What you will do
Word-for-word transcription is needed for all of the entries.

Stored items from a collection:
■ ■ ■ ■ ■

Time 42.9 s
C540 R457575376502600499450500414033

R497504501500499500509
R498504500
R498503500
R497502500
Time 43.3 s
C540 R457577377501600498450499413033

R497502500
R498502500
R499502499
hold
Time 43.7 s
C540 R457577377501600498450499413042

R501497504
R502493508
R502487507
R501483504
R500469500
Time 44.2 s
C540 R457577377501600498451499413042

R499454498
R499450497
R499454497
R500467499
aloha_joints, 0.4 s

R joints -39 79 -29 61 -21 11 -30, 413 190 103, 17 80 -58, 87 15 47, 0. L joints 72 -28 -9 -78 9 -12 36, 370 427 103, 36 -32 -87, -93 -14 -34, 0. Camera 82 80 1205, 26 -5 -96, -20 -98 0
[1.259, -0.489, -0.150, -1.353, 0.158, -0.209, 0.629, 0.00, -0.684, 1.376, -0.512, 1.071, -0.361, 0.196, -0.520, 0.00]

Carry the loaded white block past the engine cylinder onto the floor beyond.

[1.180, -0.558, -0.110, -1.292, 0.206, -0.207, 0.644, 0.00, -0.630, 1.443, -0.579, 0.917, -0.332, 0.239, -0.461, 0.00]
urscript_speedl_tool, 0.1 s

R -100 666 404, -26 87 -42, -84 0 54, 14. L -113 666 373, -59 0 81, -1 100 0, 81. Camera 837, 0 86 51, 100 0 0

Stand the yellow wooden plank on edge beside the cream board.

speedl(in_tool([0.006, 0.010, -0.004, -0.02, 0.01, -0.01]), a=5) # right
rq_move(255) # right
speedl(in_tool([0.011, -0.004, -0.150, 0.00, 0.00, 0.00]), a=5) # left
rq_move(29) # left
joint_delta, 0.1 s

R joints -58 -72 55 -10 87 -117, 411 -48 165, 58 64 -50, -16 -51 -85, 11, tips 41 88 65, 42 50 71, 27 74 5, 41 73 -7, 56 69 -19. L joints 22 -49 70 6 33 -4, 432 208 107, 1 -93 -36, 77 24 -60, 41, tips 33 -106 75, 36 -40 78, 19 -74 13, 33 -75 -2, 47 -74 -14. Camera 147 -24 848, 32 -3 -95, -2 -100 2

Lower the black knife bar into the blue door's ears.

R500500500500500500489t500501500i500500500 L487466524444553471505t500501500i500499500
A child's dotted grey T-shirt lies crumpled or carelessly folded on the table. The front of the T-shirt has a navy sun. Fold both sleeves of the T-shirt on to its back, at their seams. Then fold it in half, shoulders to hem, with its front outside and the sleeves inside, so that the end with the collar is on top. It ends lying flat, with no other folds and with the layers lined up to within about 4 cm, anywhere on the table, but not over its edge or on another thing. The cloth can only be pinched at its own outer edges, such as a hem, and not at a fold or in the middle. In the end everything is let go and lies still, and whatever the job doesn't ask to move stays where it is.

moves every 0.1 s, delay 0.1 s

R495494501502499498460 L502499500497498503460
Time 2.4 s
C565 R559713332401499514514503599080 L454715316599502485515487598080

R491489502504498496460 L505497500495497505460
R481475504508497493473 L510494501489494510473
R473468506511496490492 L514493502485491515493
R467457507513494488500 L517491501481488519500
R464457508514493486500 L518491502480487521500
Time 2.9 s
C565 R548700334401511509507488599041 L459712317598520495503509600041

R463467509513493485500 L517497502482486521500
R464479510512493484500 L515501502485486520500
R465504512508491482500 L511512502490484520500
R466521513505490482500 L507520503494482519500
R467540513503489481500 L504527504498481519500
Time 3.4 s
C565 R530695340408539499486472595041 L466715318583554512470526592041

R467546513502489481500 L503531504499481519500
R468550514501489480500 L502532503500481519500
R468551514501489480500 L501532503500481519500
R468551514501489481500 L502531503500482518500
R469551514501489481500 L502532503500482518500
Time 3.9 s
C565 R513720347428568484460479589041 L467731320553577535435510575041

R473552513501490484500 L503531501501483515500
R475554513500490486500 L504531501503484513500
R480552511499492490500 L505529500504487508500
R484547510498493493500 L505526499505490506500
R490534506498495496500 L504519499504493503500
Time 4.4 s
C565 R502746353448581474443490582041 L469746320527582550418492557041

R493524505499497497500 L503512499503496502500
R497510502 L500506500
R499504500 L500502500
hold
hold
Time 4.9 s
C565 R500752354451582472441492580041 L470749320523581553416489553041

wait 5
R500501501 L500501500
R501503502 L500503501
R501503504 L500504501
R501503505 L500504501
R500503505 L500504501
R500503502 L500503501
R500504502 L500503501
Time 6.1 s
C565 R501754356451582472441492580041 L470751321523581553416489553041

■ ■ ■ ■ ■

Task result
Time 42.9 s
C540 R457575376502600499450500414033

R497504501500499500509
R498504500
R498503500
R497502500
Time 43.3 s
C540 R457577377501600498450499413033

R497502500
R498502500
R499502499
hold
Time 43.7 s
C540 R457577377501600498450499413042

R501497504
R502493508
R502487507
R501483504
R500469500
Time 44.2 s
C540 R457577377501600498451499413042

R499454498
R499450497
R499454497
R500467499
aloha_joints, 0.4 s

R joints -39 79 -29 61 -21 11 -30, 413 190 103, 17 80 -58, 87 15 47, 0. L joints 72 -28 -9 -78 9 -12 36, 370 427 103, 36 -32 -87, -93 -14 -34, 0. Camera 82 80 1205, 26 -5 -96, -20 -98 0
[1.259, -0.489, -0.150, -1.353, 0.158, -0.209, 0.629, 0.00, -0.684, 1.376, -0.512, 1.071, -0.361, 0.196, -0.520, 0.00]

Carry the loaded white block past the engine cylinder onto the floor beyond.

[1.180, -0.558, -0.110, -1.292, 0.206, -0.207, 0.644, 0.00, -0.630, 1.443, -0.579, 0.917, -0.332, 0.239, -0.461, 0.00]
urscript_speedl_tool, 0.1 s

R -100 666 404, -26 87 -42, -84 0 54, 14. L -113 666 373, -59 0 81, -1 100 0, 81. Camera 837, 0 86 51, 100 0 0

Stand the yellow wooden plank on edge beside the cream board.

speedl(in_tool([0.006, 0.010, -0.004, -0.02, 0.01, -0.01]), a=5) # right
rq_move(255) # right
speedl(in_tool([0.011, -0.004, -0.150, 0.00, 0.00, 0.00]), a=5) # left
rq_move(29) # left
joint_delta, 0.1 s

R joints -58 -72 55 -10 87 -117, 411 -48 165, 58 64 -50, -16 -51 -85, 11, tips 41 88 65, 42 50 71, 27 74 5, 41 73 -7, 56 69 -19. L joints 22 -49 70 6 33 -4, 432 208 107, 1 -93 -36, 77 24 -60, 41, tips 33 -106 75, 36 -40 78, 19 -74 13, 33 -75 -2, 47 -74 -14. Camera 147 -24 848, 32 -3 -95, -2 -100 2

Lower the black knife bar into the blue door's ears.

R500500500500500500489t500501500i500500500 L487466524444553471505t500501500i500499500
A child's dotted grey T-shirt lies crumpled or carelessly folded on the table. The front of the T-shirt has a navy sun. Fold both sleeves of the T-shirt on to its back, at their seams. Then fold it in half, shoulders to hem, with its front outside and the sleeves inside, so that the end with the collar is on top. It ends lying flat, with no other folds and with the layers lined up to within about 4 cm, anywhere on the table, but not over its edge or on another thing. The cloth can only be pinched at its own outer edges, such as a hem, and not at a fold or in the middle. In the end everything is let go and lies still, and whatever the job doesn't ask to move stays where it is.

moves every 0.1 s, delay 0.1 s

R495494501502499498460 L502499500497498503460
Time 2.4 s
C565 R559713332401499514514503599080 L454715316599502485515487598080

R491489502504498496460 L505497500495497505460
R481475504508497493473 L510494501489494510473
R473468506511496490492 L514493502485491515493
R467457507513494488500 L517491501481488519500
R464457508514493486500 L518491502480487521500
Time 2.9 s
C565 R548700334401511509507488599041 L459712317598520495503509600041

R463467509513493485500 L517497502482486521500
R464479510512493484500 L515501502485486520500
R465504512508491482500 L511512502490484520500
R466521513505490482500 L507520503494482519500
R467540513503489481500 L504527504498481519500
Time 3.4 s
C565 R530695340408539499486472595041 L466715318583554512470526592041

R467546513502489481500 L503531504499481519500
R468550514501489480500 L502532503500481519500
R468551514501489480500 L501532503500481519500
R468551514501489481500 L502531503500482518500
R469551514501489481500 L502532503500482518500
Time 3.9 s
C565 R513720347428568484460479589041 L467731320553577535435510575041

R473552513501490484500 L503531501501483515500
R475554513500490486500 L504531501503484513500
R480552511499492490500 L505529500504487508500
R484547510498493493500 L505526499505490506500
R490534506498495496500 L504519499504493503500
Time 4.4 s
C565 R502746353448581474443490582041 L469746320527582550418492557041

R493524505499497497500 L503512499503496502500
R497510502 L500506500
R499504500 L500502500
hold
hold
Time 4.9 s
C565 R500752354451582472441492580041 L470749320523581553416489553041

wait 5
R500501501 L500501500
R501503502 L500503501
R501503504 L500504501
R501503505 L500504501
R500503505 L500504501
R500503502 L500503501
R500504502 L500503501
Time 6.1 s
C565 R501754356451582472441492580041 L470751321523581553416489553041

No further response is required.